For $\forall$ x $\in$ [0,1], $\lim\limits_{n\to+\infty} f(x+n)=0$ ($n\in \mathbb{N}$). Prove that $\lim\limits_{x\to+\infty}f(x)=0$.

Question

I encountered a proof question:

Suppose $f(x)$ is uniformly continuous in $[0,+\infty)$. For $\forall$ x $\in$ [0,1], $\lim\limits_{n\to+\infty} f(x+n)=0$ ($n\in \mathbb{N}$). Prove that $\lim\limits_{x\to+\infty}f(x)=0$.

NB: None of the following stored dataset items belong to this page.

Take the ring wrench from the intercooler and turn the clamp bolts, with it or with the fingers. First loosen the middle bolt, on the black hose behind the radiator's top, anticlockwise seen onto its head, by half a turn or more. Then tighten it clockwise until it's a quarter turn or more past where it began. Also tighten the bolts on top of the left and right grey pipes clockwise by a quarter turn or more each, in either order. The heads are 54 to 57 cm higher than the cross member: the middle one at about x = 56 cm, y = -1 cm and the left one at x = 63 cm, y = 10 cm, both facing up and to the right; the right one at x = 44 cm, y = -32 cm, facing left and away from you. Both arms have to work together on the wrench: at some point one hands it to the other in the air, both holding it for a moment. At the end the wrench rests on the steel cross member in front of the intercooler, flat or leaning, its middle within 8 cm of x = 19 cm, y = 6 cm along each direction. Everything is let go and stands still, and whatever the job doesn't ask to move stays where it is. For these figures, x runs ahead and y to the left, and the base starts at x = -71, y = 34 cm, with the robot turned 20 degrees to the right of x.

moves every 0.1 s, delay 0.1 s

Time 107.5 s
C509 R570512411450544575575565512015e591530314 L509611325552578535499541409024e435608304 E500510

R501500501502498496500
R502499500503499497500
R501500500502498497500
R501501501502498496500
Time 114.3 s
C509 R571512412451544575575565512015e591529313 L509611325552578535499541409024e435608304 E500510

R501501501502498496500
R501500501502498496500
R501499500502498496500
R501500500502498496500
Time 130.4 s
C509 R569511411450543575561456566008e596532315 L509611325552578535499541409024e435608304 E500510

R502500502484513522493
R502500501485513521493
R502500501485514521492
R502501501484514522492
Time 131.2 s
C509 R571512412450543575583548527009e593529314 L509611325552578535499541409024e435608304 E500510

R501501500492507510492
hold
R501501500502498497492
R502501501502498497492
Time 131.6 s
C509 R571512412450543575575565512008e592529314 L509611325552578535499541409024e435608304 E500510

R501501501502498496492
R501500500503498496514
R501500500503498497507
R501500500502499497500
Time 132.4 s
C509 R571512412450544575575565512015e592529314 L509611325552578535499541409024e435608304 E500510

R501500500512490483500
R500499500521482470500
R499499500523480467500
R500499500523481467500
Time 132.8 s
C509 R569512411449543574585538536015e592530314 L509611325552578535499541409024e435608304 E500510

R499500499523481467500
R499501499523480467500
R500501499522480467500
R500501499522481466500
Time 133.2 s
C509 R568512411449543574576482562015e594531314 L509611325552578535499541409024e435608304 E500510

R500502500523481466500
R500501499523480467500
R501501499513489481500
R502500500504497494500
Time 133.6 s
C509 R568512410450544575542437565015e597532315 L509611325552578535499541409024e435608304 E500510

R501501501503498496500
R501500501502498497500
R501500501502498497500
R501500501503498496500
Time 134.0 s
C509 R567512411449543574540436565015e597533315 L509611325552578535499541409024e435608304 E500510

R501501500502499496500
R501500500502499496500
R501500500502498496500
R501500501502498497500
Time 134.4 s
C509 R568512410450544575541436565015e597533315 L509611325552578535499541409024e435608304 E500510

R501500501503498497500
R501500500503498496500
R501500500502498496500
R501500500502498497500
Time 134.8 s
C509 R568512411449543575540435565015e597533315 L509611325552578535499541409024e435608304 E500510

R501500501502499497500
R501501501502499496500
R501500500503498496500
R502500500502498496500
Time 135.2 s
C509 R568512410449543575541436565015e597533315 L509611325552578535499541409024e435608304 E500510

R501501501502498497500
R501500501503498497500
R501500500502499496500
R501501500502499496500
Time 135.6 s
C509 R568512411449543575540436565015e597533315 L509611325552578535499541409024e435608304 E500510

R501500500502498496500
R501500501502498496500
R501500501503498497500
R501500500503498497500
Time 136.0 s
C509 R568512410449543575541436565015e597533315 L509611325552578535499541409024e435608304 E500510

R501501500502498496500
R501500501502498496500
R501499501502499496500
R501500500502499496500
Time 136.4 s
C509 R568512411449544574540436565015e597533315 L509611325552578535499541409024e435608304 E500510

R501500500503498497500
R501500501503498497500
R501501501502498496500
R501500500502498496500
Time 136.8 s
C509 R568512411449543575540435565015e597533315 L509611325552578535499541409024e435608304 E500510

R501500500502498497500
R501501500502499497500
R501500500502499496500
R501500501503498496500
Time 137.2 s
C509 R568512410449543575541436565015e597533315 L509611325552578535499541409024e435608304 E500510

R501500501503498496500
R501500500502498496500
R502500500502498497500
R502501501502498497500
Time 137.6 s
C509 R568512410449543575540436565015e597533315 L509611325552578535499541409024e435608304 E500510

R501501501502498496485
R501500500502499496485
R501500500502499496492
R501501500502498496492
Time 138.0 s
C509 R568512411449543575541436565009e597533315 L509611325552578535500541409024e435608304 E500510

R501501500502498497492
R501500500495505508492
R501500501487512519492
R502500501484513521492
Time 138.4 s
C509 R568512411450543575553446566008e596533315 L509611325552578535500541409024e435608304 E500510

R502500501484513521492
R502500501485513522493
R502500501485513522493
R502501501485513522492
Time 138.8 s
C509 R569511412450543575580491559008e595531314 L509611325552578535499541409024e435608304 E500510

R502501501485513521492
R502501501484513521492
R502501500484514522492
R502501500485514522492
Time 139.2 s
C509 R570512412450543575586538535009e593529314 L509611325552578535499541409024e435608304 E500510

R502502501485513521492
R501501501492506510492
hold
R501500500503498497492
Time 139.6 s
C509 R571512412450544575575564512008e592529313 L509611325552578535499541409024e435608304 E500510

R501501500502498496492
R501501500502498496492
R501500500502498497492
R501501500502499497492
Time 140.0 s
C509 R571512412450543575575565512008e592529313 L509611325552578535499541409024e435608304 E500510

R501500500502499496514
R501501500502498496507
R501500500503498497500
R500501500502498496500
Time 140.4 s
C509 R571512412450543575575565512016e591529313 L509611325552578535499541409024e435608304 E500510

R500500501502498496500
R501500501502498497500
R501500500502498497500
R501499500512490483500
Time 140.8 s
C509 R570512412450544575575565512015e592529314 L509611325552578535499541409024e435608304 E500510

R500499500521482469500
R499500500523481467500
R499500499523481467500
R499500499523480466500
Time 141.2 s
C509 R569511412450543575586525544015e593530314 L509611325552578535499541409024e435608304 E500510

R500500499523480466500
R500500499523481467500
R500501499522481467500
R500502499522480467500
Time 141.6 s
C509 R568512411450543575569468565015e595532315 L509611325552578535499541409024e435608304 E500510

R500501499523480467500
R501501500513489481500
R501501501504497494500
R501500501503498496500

The question is whether the uniform continuity of $f(x)$ is necessary. When I use $x-[x]$ to represent $x\in [0,1]$, use $[x]$ to represent $n$, then $n\to +\infty$ means $[x] \to +\infty$, which can deduce $x\to+\infty$, then complete the proof. But condition uniform continuity of $f(x)$ is not used. Can someone point out the loopholes of my proof?

Answer 1

It is possible to find a counterexample which shows that even if $f$ is continuous, and, for all $x\in[0,1]$, $\lim_{n\to\infty}f(x+n)=0$, this is not enough to conclude $\lim_{x\to\infty}f(x)= 0$ (hence, you need something stronger than continuity to conclude). Consider a function $f$ defined as follows: For $n\ge 2$, let $I_n=[1/n+n-1/n^2, 1/n+n+1/n^2]$, and let $f$ be a continous function s.t.: $$ f(x)= \begin{cases} 0 & x\notin \bigcup_n I_n\\ >0 & x\in \bigcup_n I_n\\ 1 & x\in \bigcup_n \{1/n +n\} \end{cases} $$

This function doesn't converge to 0. However:

For $x=0, x+n\notin I_n=[(1/n-1/n^2)+n, (1/n+1/n^2)+n]$ for any $n$, thus $f(x+n)=0$ for all $n$. Same for $x > 3/4$.

For $x\in (0, 3/4]$, there will be some instant $n_0$ s.t. for all $n\ge n_0$, $x>1/n + 1/n^2$, thus, $x+n\notin I_n=[(1/n-1/n^2)+n, (1/n+1/n^2)+n]$ for all $n\ge n_0$. Hence, $f(x+n)=0$ for all $n\ge n_0$

In short, for all $x\in[0,1]$, $\lim_{n\to\infty}f(x+n)=0$.

As for errors in your proof. You say that, if you take a sufficiently large $x$, then $x=(x-[x]) + [x]$ with $[x]$ large, and because $\lim_{n\to\infty}f(x-[x]+n)=0$, $f(x)$ will be small. The problem I'd say is that for some such $x$, the sequence $(f(x-[x]+n))_n$ may fall to zero much later than at the instant $[x]$